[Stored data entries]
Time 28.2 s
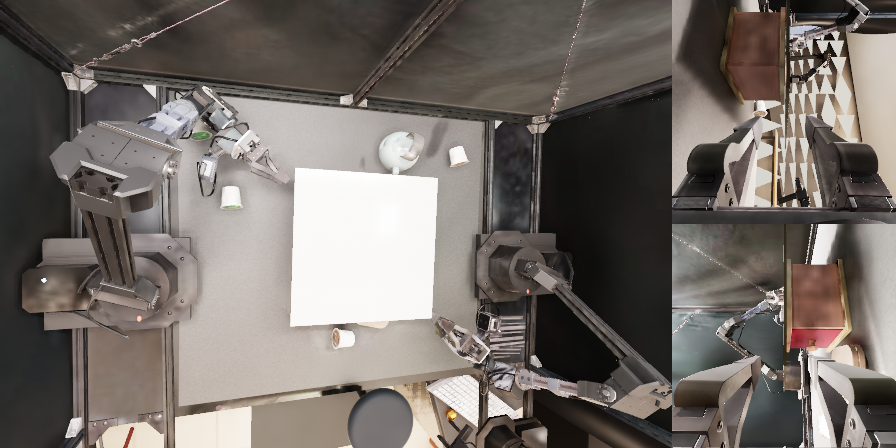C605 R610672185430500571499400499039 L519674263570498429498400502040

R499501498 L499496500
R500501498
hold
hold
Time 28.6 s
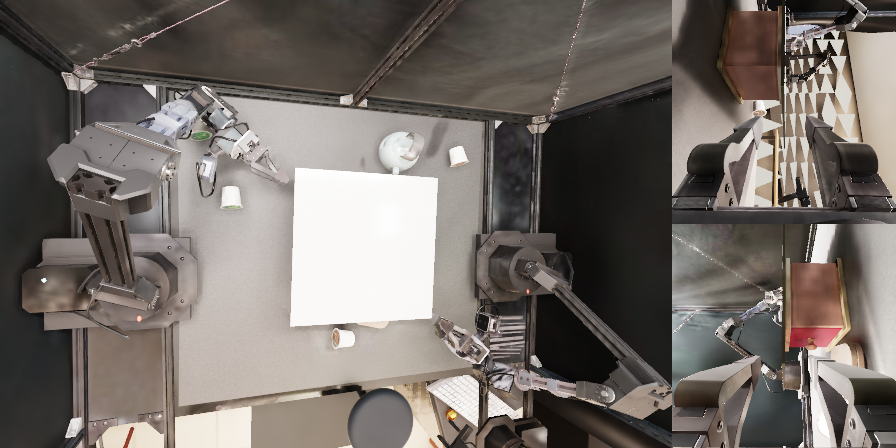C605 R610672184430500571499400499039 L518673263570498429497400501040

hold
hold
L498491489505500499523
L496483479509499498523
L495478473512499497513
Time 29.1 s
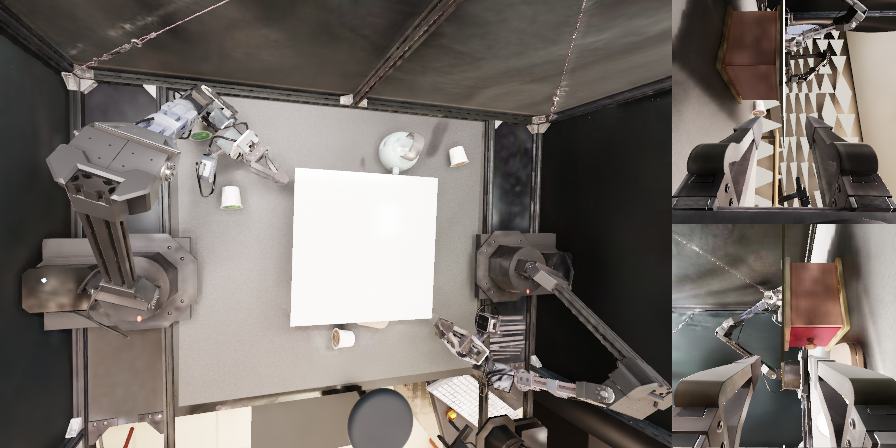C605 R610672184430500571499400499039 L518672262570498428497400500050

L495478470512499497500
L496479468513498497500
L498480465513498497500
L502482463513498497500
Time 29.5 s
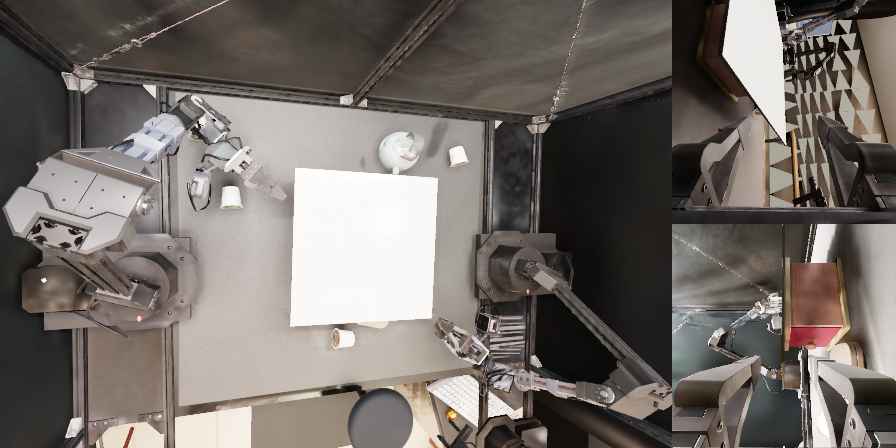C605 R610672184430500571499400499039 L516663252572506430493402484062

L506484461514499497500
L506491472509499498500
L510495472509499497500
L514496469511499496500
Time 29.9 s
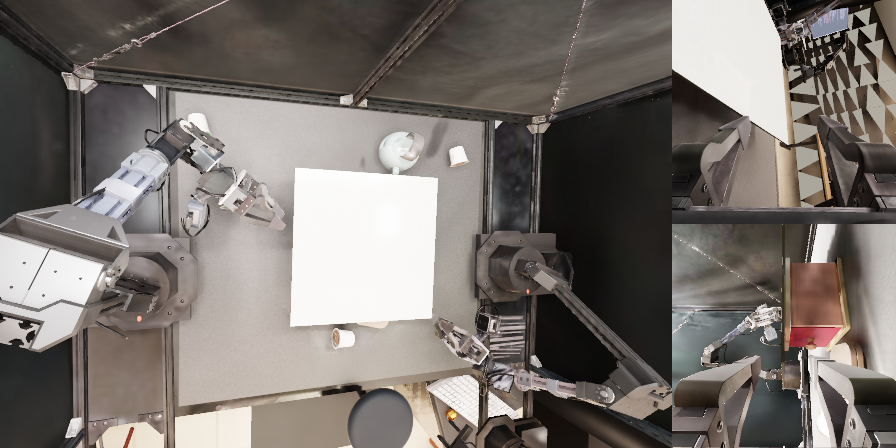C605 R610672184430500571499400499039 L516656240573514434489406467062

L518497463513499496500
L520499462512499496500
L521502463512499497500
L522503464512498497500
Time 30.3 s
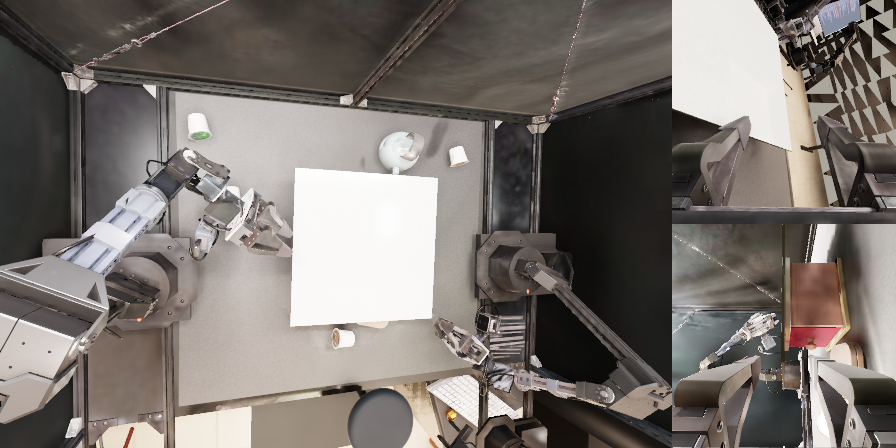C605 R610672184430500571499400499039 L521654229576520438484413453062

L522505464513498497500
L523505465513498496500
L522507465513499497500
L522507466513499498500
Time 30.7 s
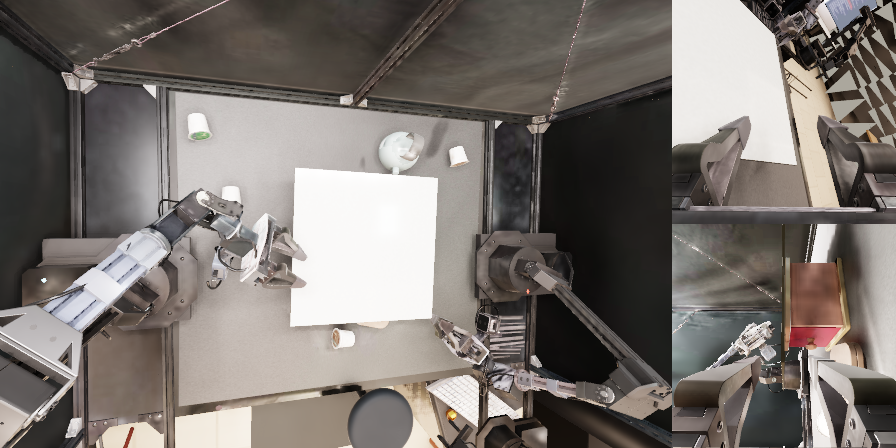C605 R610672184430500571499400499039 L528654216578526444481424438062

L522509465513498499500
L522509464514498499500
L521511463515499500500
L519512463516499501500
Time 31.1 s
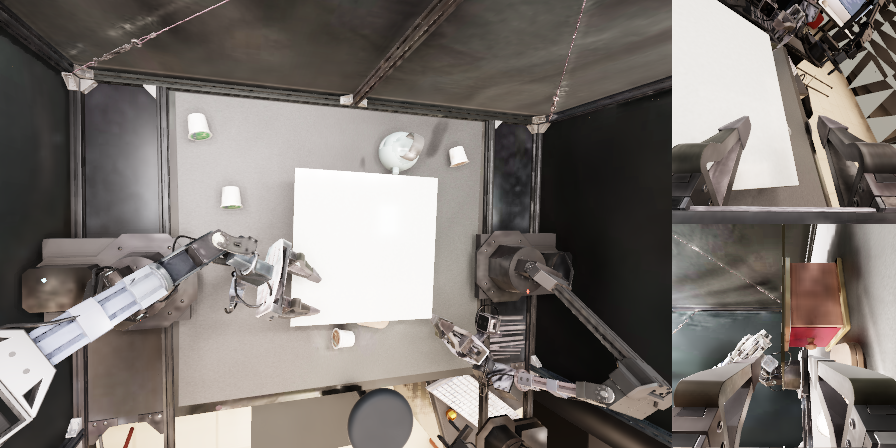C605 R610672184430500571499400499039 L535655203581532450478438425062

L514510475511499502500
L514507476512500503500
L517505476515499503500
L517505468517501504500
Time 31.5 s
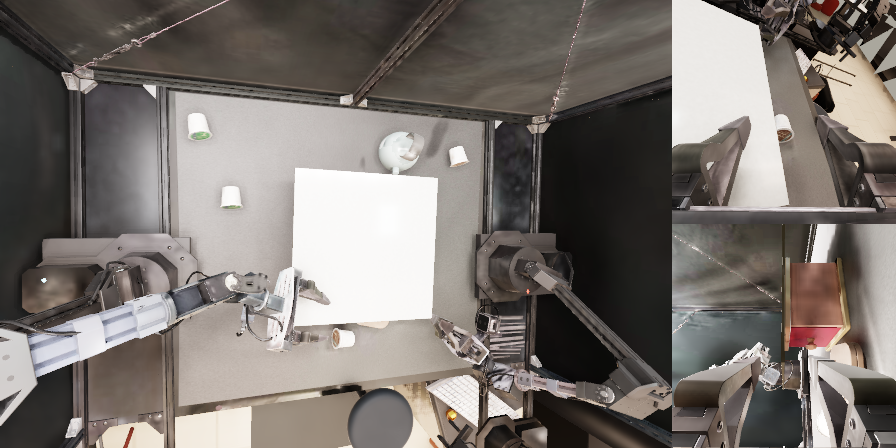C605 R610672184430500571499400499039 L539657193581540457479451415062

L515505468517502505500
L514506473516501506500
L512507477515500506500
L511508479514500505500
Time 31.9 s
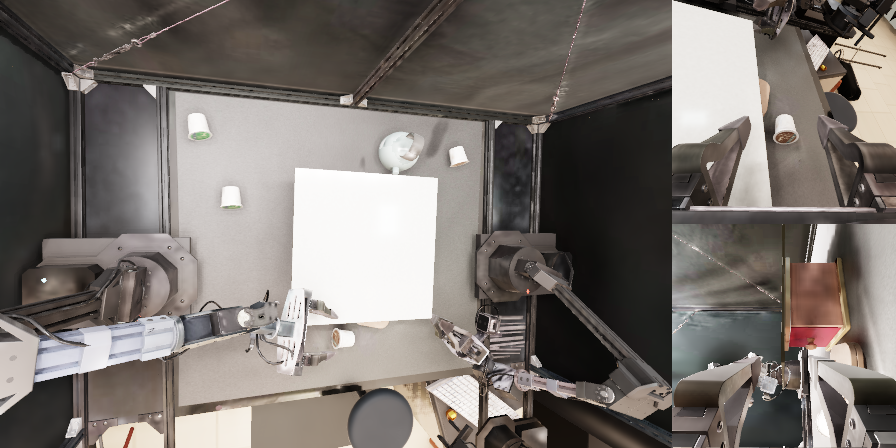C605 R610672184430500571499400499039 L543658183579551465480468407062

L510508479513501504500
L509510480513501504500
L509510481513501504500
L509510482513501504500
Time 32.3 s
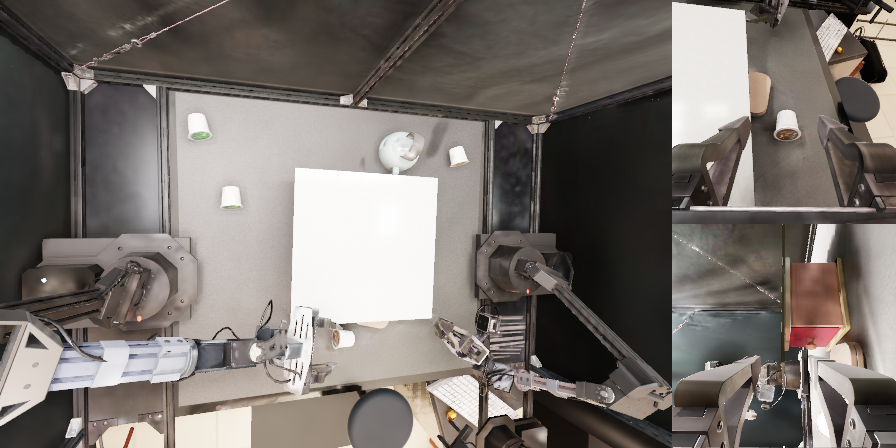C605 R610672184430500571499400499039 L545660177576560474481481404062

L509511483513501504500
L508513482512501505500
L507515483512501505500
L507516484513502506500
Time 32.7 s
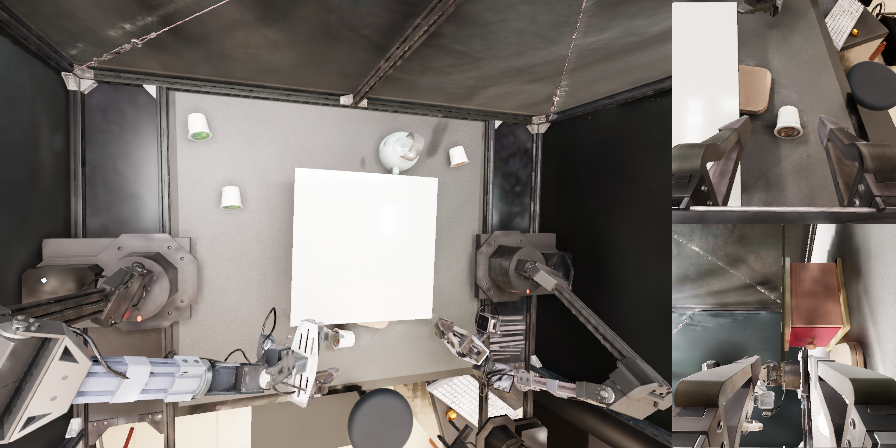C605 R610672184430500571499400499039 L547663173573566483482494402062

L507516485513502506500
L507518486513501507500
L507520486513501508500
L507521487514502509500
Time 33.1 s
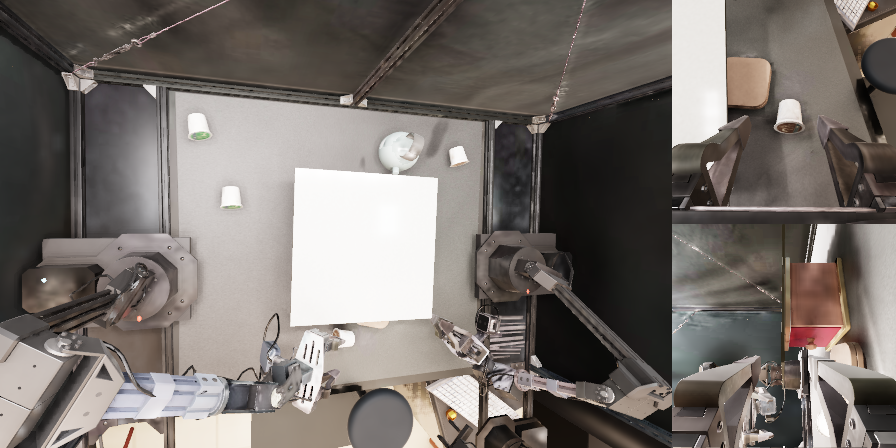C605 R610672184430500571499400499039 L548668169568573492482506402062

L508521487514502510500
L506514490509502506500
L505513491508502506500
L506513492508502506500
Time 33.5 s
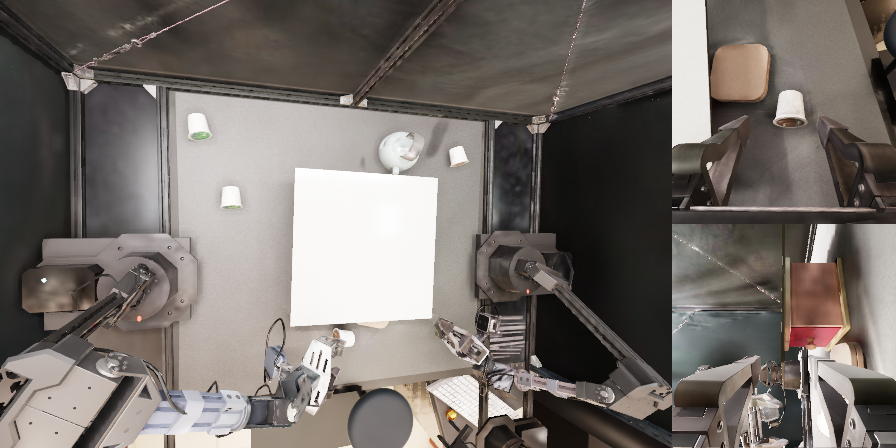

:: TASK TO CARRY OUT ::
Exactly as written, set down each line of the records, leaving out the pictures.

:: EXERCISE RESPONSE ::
Time 28.2 s
C605 R610672185430500571499400499039 L519674263570498429498400502040

R499501498 L499496500
R500501498
hold
hold
Time 28.6 s
C605 R610672184430500571499400499039 L518673263570498429497400501040

hold
hold
L498491489505500499523
L496483479509499498523
L495478473512499497513
Time 29.1 s
C605 R610672184430500571499400499039 L518672262570498428497400500050

L495478470512499497500
L496479468513498497500
L498480465513498497500
L502482463513498497500
Time 29.5 s
C605 R610672184430500571499400499039 L516663252572506430493402484062

L506484461514499497500
L506491472509499498500
L510495472509499497500
L514496469511499496500
Time 29.9 s
C605 R610672184430500571499400499039 L516656240573514434489406467062

L518497463513499496500
L520499462512499496500
L521502463512499497500
L522503464512498497500
Time 30.3 s
C605 R610672184430500571499400499039 L521654229576520438484413453062

L522505464513498497500
L523505465513498496500
L522507465513499497500
L522507466513499498500
Time 30.7 s
C605 R610672184430500571499400499039 L528654216578526444481424438062

L522509465513498499500
L522509464514498499500
L521511463515499500500
L519512463516499501500
Time 31.1 s
C605 R610672184430500571499400499039 L535655203581532450478438425062

L514510475511499502500
L514507476512500503500
L517505476515499503500
L517505468517501504500
Time 31.5 s
C605 R610672184430500571499400499039 L539657193581540457479451415062

L515505468517502505500
L514506473516501506500
L512507477515500506500
L511508479514500505500
Time 31.9 s
C605 R610672184430500571499400499039 L543658183579551465480468407062

L510508479513501504500
L509510480513501504500
L509510481513501504500
L509510482513501504500
Time 32.3 s
C605 R610672184430500571499400499039 L545660177576560474481481404062

L509511483513501504500
L508513482512501505500
L507515483512501505500
L507516484513502506500
Time 32.7 s
C605 R610672184430500571499400499039 L547663173573566483482494402062

L507516485513502506500
L507518486513501507500
L507520486513501508500
L507521487514502509500
Time 33.1 s
C605 R610672184430500571499400499039 L548668169568573492482506402062

L508521487514502510500
L506514490509502506500
L505513491508502506500
L506513492508502506500
Time 33.5 s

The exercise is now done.